Most recently, I went to an asperger's parents support group. Best fit yet. I really connected to the parents and their anecdotes and view points resonated with me. At one point, the person running the meeting quoted a story written by a child with asperger's (who is now an adult and an accomplished journalist):
Well, we went to Boston, Massachusetts through the town of Warrenville, Connecticut on Route 44A. It was very pretty and there was a church that reminded me of pictures of Russia from our book that is published by Time-Life. We arrived in Boston at 9:17. At 11 we went on a big tour of Boston on Gray Line 43, made by the Superior Bus Company like School Bus Six, which goes down Hunting Lodge Road where Maria lives and then on to Separatist Road and then to South Eagleville before it comes to our school. We saw lots of good things like the Boston Massacre site. The tour ended at 1:05. Before I knew it we were going home. We went through Warrenville again but it was too dark to see much. A few days later it was Easter. We got a cuckoo clock.
Wow. This is exactly how Brad talks. It's all about the time and idiosyncratic details.

But then...

She asks the entire group "who here has a child with anxiety issues." She nods knowingly when everyone raises their hand. "Yes," she says, "children with asperger's have anxiety." Well everyone's hand was raised but mine. Brad has no anxiety. None. And bam! I feel like Edward Norton. You don't really belong here.

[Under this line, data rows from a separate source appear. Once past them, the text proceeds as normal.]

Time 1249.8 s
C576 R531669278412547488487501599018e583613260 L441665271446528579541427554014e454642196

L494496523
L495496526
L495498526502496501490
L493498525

So you see, the more things change, the more they stay the same.

Sunday, August 28, 2011

Back To School

Just a quick update, and apologies for slacking. I’ve taken a break from label gazing and am focusing on…living life. Which is a good thing!

At age 5 and a half, Brad is doing well.

On the speech front, he was recently evaluated and is testing in the average range for vocabulary, language organization, syntax, direction following, paragraph comprehension and question comprehension. All good! His deficits are in the domain of “narrative formulation skills.” Even there, he is okay when questions are structured, but when questions are open, he struggles. Also, not surprisingly, his speech is characterized as idiosyncratic. As for pragmatics, he excels at “topic initiation” but fails at “topic maintenance”. Love the SLP jargon. Big picture though, he is communicating, and it’s mostly in the average range. I’m so proud of his progress.

Now onto the fun stuff: he’s off to kindie in a few weeks. Can you believe it? He’ll be in the public school in a regular classroom, with an aide. Not a private aide – that I’m aware of anyway. He’ll get pull outs for speech and some sort of social group. I haven’t had the first meeting yet with the school, so I’m not really sure of the details at this point. I’m afraid for him, socially, but that’s my problem, not his. His special ed team says he’s ready.

As Bradley’s speech has improved, his personality has continued to emerge. He really is a joy to parent. Of course I’m biased but he really is very sweet, smiley and well behaved. He continues to be quirky, but that’s what makes him who he is. We appreciate his unique perspective.

Academically, he’s reading up a storm. I marvel at this ability, especially because he’s so far ahead of where his brother was at this age. However, his reading ability is way ahead of his comprehension – which is either good news or bad news, depending on how you look at it.

Anyway, sorry again for the slackage and best wishes to all.